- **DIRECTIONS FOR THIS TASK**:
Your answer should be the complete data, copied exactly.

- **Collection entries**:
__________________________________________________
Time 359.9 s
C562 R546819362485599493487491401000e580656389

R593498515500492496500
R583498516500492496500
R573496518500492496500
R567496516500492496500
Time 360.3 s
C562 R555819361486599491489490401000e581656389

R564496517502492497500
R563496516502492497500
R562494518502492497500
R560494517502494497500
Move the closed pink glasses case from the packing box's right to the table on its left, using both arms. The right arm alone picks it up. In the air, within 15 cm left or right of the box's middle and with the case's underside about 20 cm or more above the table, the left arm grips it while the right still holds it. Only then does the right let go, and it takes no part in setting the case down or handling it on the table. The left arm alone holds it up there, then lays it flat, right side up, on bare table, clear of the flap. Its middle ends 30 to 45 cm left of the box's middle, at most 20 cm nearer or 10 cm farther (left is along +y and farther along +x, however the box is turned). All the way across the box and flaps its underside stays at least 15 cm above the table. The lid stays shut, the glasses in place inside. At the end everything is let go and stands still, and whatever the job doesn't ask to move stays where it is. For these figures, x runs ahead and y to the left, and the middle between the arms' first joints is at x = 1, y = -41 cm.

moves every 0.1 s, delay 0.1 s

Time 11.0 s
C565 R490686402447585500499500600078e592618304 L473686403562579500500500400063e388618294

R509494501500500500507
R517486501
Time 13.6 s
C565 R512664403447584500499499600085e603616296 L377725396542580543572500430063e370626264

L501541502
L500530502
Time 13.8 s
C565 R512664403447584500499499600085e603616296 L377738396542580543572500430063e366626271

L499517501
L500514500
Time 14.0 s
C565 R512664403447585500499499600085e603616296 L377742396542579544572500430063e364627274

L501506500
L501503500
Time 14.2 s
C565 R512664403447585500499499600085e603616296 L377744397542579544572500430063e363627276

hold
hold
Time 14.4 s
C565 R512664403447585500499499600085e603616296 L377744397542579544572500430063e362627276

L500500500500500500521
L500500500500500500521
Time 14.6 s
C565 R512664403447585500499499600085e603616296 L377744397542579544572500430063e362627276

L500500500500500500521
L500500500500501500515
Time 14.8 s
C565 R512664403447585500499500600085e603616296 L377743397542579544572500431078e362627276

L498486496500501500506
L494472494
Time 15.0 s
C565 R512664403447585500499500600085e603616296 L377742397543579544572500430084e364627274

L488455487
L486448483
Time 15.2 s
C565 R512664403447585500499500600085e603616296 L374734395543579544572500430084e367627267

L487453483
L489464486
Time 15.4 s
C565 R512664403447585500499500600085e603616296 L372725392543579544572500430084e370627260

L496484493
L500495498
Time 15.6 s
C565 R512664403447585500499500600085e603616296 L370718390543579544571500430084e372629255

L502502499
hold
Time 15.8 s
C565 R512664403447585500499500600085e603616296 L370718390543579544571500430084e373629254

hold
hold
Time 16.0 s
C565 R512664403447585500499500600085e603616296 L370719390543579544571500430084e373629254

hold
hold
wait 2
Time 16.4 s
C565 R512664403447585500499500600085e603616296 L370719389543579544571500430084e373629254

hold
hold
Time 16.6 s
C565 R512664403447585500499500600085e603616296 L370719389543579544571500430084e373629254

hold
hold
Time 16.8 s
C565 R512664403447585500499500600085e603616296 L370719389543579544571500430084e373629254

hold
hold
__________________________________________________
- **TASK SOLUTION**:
Time 359.9 s
C562 R546819362485599493487491401000e580656389

R593498515500492496500
R583498516500492496500
R573496518500492496500
R567496516500492496500
Time 360.3 s
C562 R555819361486599491489490401000e581656389

R564496517502492497500
R563496516502492497500
R562494518502492497500
R560494517502494497500
Move the closed pink glasses case from the packing box's right to the table on its left, using both arms. The right arm alone picks it up. In the air, within 15 cm left or right of the box's middle and with the case's underside about 20 cm or more above the table, the left arm grips it while the right still holds it. Only then does the right let go, and it takes no part in setting the case down or handling it on the table. The left arm alone holds it up there, then lays it flat, right side up, on bare table, clear of the flap. Its middle ends 30 to 45 cm left of the box's middle, at most 20 cm nearer or 10 cm farther (left is along +y and farther along +x, however the box is turned). All the way across the box and flaps its underside stays at least 15 cm above the table. The lid stays shut, the glasses in place inside. At the end everything is let go and stands still, and whatever the job doesn't ask to move stays where it is. For these figures, x runs ahead and y to the left, and the middle between the arms' first joints is at x = 1, y = -41 cm.

moves every 0.1 s, delay 0.1 s

Time 11.0 s
C565 R490686402447585500499500600078e592618304 L473686403562579500500500400063e388618294

R509494501500500500507
R517486501
Time 13.6 s
C565 R512664403447584500499499600085e603616296 L377725396542580543572500430063e370626264

L501541502
L500530502
Time 13.8 s
C565 R512664403447584500499499600085e603616296 L377738396542580543572500430063e366626271

L499517501
L500514500
Time 14.0 s
C565 R512664403447585500499499600085e603616296 L377742396542579544572500430063e364627274

L501506500
L501503500
Time 14.2 s
C565 R512664403447585500499499600085e603616296 L377744397542579544572500430063e363627276

hold
hold
Time 14.4 s
C565 R512664403447585500499499600085e603616296 L377744397542579544572500430063e362627276

L500500500500500500521
L500500500500500500521
Time 14.6 s
C565 R512664403447585500499499600085e603616296 L377744397542579544572500430063e362627276

L500500500500500500521
L500500500500501500515
Time 14.8 s
C565 R512664403447585500499500600085e603616296 L377743397542579544572500431078e362627276

L498486496500501500506
L494472494
Time 15.0 s
C565 R512664403447585500499500600085e603616296 L377742397543579544572500430084e364627274

L488455487
L486448483
Time 15.2 s
C565 R512664403447585500499500600085e603616296 L374734395543579544572500430084e367627267

L487453483
L489464486
Time 15.4 s
C565 R512664403447585500499500600085e603616296 L372725392543579544572500430084e370627260

L496484493
L500495498
Time 15.6 s
C565 R512664403447585500499500600085e603616296 L370718390543579544571500430084e372629255

L502502499
hold
Time 15.8 s
C565 R512664403447585500499500600085e603616296 L370718390543579544571500430084e373629254

hold
hold
Time 16.0 s
C565 R512664403447585500499500600085e603616296 L370719390543579544571500430084e373629254

hold
hold
wait 2
Time 16.4 s
C565 R512664403447585500499500600085e603616296 L370719389543579544571500430084e373629254

hold
hold
Time 16.6 s
C565 R512664403447585500499500600085e603616296 L370719389543579544571500430084e373629254

hold
hold
Time 16.8 s
C565 R512664403447585500499500600085e603616296 L370719389543579544571500430084e373629254

hold
hold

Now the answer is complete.